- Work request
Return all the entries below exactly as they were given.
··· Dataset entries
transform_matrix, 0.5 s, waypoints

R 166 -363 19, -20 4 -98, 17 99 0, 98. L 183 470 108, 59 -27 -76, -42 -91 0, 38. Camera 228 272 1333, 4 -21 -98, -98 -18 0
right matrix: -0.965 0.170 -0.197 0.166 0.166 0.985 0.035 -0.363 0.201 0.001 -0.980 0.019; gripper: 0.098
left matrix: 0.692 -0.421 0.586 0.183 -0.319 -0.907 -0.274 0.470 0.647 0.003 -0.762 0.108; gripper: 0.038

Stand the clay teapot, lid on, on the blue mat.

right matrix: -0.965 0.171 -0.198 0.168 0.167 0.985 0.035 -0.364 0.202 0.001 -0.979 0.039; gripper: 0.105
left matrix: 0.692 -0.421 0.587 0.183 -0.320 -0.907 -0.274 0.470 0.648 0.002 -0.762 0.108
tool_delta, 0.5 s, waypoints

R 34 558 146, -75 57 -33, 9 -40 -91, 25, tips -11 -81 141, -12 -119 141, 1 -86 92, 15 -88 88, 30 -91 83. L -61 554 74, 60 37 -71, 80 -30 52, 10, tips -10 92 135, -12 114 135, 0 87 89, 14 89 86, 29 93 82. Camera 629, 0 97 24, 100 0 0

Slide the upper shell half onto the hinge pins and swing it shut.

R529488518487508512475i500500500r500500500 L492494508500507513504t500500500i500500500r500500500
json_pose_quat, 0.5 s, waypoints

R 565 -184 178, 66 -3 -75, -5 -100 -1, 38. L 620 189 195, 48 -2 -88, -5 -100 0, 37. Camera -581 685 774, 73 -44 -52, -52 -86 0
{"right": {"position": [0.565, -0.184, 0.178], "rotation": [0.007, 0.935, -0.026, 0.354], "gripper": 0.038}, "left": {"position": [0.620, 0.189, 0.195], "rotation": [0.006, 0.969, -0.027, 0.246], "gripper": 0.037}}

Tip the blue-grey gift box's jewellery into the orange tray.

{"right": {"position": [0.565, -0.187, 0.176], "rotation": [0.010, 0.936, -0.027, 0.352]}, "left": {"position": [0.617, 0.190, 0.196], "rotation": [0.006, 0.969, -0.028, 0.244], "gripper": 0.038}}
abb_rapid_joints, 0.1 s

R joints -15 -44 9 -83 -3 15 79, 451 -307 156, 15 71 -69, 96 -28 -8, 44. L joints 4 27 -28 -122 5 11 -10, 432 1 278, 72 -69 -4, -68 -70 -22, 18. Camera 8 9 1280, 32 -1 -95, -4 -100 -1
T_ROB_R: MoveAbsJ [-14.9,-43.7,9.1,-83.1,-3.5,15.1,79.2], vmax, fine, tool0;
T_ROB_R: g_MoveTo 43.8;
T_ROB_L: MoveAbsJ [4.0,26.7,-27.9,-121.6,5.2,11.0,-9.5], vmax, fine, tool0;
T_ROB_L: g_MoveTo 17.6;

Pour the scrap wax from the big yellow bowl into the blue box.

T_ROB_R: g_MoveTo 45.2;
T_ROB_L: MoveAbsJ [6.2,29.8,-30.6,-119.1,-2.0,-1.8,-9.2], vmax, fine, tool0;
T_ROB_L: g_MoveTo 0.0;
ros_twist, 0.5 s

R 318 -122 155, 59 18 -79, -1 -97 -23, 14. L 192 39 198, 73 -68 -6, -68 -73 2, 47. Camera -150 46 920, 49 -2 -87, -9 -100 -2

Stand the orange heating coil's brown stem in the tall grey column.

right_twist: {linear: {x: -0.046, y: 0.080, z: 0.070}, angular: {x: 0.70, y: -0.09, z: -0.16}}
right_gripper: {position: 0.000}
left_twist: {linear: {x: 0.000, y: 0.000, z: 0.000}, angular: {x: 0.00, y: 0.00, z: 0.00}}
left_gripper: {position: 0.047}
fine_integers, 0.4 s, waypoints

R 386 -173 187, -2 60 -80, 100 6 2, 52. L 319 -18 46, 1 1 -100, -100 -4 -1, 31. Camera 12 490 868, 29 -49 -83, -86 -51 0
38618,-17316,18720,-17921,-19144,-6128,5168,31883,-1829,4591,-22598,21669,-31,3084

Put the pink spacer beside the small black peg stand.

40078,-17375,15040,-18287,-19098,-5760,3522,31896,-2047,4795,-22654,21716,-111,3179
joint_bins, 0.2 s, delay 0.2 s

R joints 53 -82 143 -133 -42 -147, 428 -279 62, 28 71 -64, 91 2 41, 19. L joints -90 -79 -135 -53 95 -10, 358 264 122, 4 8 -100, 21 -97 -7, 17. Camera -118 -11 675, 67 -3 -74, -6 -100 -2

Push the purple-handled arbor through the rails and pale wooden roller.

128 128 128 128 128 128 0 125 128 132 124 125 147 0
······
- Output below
transform_matrix, 0.5 s, waypoints

R 166 -363 19, -20 4 -98, 17 99 0, 98. L 183 470 108, 59 -27 -76, -42 -91 0, 38. Camera 228 272 1333, 4 -21 -98, -98 -18 0
right matrix: -0.965 0.170 -0.197 0.166 0.166 0.985 0.035 -0.363 0.201 0.001 -0.980 0.019; gripper: 0.098
left matrix: 0.692 -0.421 0.586 0.183 -0.319 -0.907 -0.274 0.470 0.647 0.003 -0.762 0.108; gripper: 0.038

Stand the clay teapot, lid on, on the blue mat.

right matrix: -0.965 0.171 -0.198 0.168 0.167 0.985 0.035 -0.364 0.202 0.001 -0.979 0.039; gripper: 0.105
left matrix: 0.692 -0.421 0.587 0.183 -0.320 -0.907 -0.274 0.470 0.648 0.002 -0.762 0.108
tool_delta, 0.5 s, waypoints

R 34 558 146, -75 57 -33, 9 -40 -91, 25, tips -11 -81 141, -12 -119 141, 1 -86 92, 15 -88 88, 30 -91 83. L -61 554 74, 60 37 -71, 80 -30 52, 10, tips -10 92 135, -12 114 135, 0 87 89, 14 89 86, 29 93 82. Camera 629, 0 97 24, 100 0 0

Slide the upper shell half onto the hinge pins and swing it shut.

R529488518487508512475i500500500r500500500 L492494508500507513504t500500500i500500500r500500500
json_pose_quat, 0.5 s, waypoints

R 565 -184 178, 66 -3 -75, -5 -100 -1, 38. L 620 189 195, 48 -2 -88, -5 -100 0, 37. Camera -581 685 774, 73 -44 -52, -52 -86 0
{"right": {"position": [0.565, -0.184, 0.178], "rotation": [0.007, 0.935, -0.026, 0.354], "gripper": 0.038}, "left": {"position": [0.620, 0.189, 0.195], "rotation": [0.006, 0.969, -0.027, 0.246], "gripper": 0.037}}

Tip the blue-grey gift box's jewellery into the orange tray.

{"right": {"position": [0.565, -0.187, 0.176], "rotation": [0.010, 0.936, -0.027, 0.352]}, "left": {"position": [0.617, 0.190, 0.196], "rotation": [0.006, 0.969, -0.028, 0.244], "gripper": 0.038}}
abb_rapid_joints, 0.1 s

R joints -15 -44 9 -83 -3 15 79, 451 -307 156, 15 71 -69, 96 -28 -8, 44. L joints 4 27 -28 -122 5 11 -10, 432 1 278, 72 -69 -4, -68 -70 -22, 18. Camera 8 9 1280, 32 -1 -95, -4 -100 -1
T_ROB_R: MoveAbsJ [-14.9,-43.7,9.1,-83.1,-3.5,15.1,79.2], vmax, fine, tool0;
T_ROB_R: g_MoveTo 43.8;
T_ROB_L: MoveAbsJ [4.0,26.7,-27.9,-121.6,5.2,11.0,-9.5], vmax, fine, tool0;
T_ROB_L: g_MoveTo 17.6;

Pour the scrap wax from the big yellow bowl into the blue box.

T_ROB_R: g_MoveTo 45.2;
T_ROB_L: MoveAbsJ [6.2,29.8,-30.6,-119.1,-2.0,-1.8,-9.2], vmax, fine, tool0;
T_ROB_L: g_MoveTo 0.0;
ros_twist, 0.5 s

R 318 -122 155, 59 18 -79, -1 -97 -23, 14. L 192 39 198, 73 -68 -6, -68 -73 2, 47. Camera -150 46 920, 49 -2 -87, -9 -100 -2

Stand the orange heating coil's brown stem in the tall grey column.

right_twist: {linear: {x: -0.046, y: 0.080, z: 0.070}, angular: {x: 0.70, y: -0.09, z: -0.16}}
right_gripper: {position: 0.000}
left_twist: {linear: {x: 0.000, y: 0.000, z: 0.000}, angular: {x: 0.00, y: 0.00, z: 0.00}}
left_gripper: {position: 0.047}
fine_integers, 0.4 s, waypoints

R 386 -173 187, -2 60 -80, 100 6 2, 52. L 319 -18 46, 1 1 -100, -100 -4 -1, 31. Camera 12 490 868, 29 -49 -83, -86 -51 0
38618,-17316,18720,-17921,-19144,-6128,5168,31883,-1829,4591,-22598,21669,-31,3084

Put the pink spacer beside the small black peg stand.

40078,-17375,15040,-18287,-19098,-5760,3522,31896,-2047,4795,-22654,21716,-111,3179
joint_bins, 0.2 s, delay 0.2 s

R joints 53 -82 143 -133 -42 -147, 428 -279 62, 28 71 -64, 91 2 41, 19. L joints -90 -79 -135 -53 95 -10, 358 264 122, 4 8 -100, 21 -97 -7, 17. Camera -118 -11 675, 67 -3 -74, -6 -100 -2

Push the purple-handled arbor through the rails and pale wooden roller.

128 128 128 128 128 128 0 125 128 132 124 125 147 0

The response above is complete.